Adam Cherrington (born April 20, 1979), better known as "Wyshmaster", is an American record producer of hip-hop, contemporary R&B, and pop music. He has produced for games, commercials, television, movies, internet and radio; working with prominent names such as Nelly, T-Pain, Pitbull, Tech N9ne, St. Lunatics, Chingy, The Lonely Island, Field Mob, B.o.B and more. His work is multi-platinum selling and Grammy Award nominated.
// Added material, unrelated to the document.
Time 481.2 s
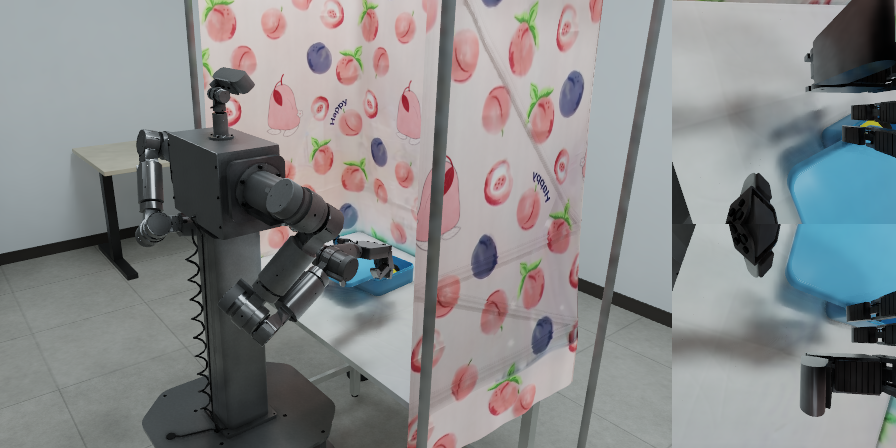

He was nominated for a Grammy Award in 2010 for the multi-platinum selling single, "I'm on a Boat" featuring Lonely Island and T-Pain.

==Career==
Raised in the Chicago, Illinois, area, Wyshmaster started his career producing pop hip-hop tracks for Chicago's Midway Games video games such as NARC and NBA Ballers: Phenom. In St. Louis he worked with Nelly, St. Lunatics, Chingy, and other local artists. He produced Brass Knuckles by Nelly and "Superhero" by Chingy.

When SNL played "I'm on a Boat" it went viral, and Wyshmaster moved to Los Angeles. While in Los Angeles, he received a Grammy Award nomination, and worked with various American Idol finalists and songwriters, and was signed to Peermusic.

From 2011 until 2018, Wyshmaster teamed up with extreme Institute by Nelly and began dividing his time between producing and investing in the next generation of artists. He designed courses such as Beatology and served as a Campus Director in St. Louis, Missouri.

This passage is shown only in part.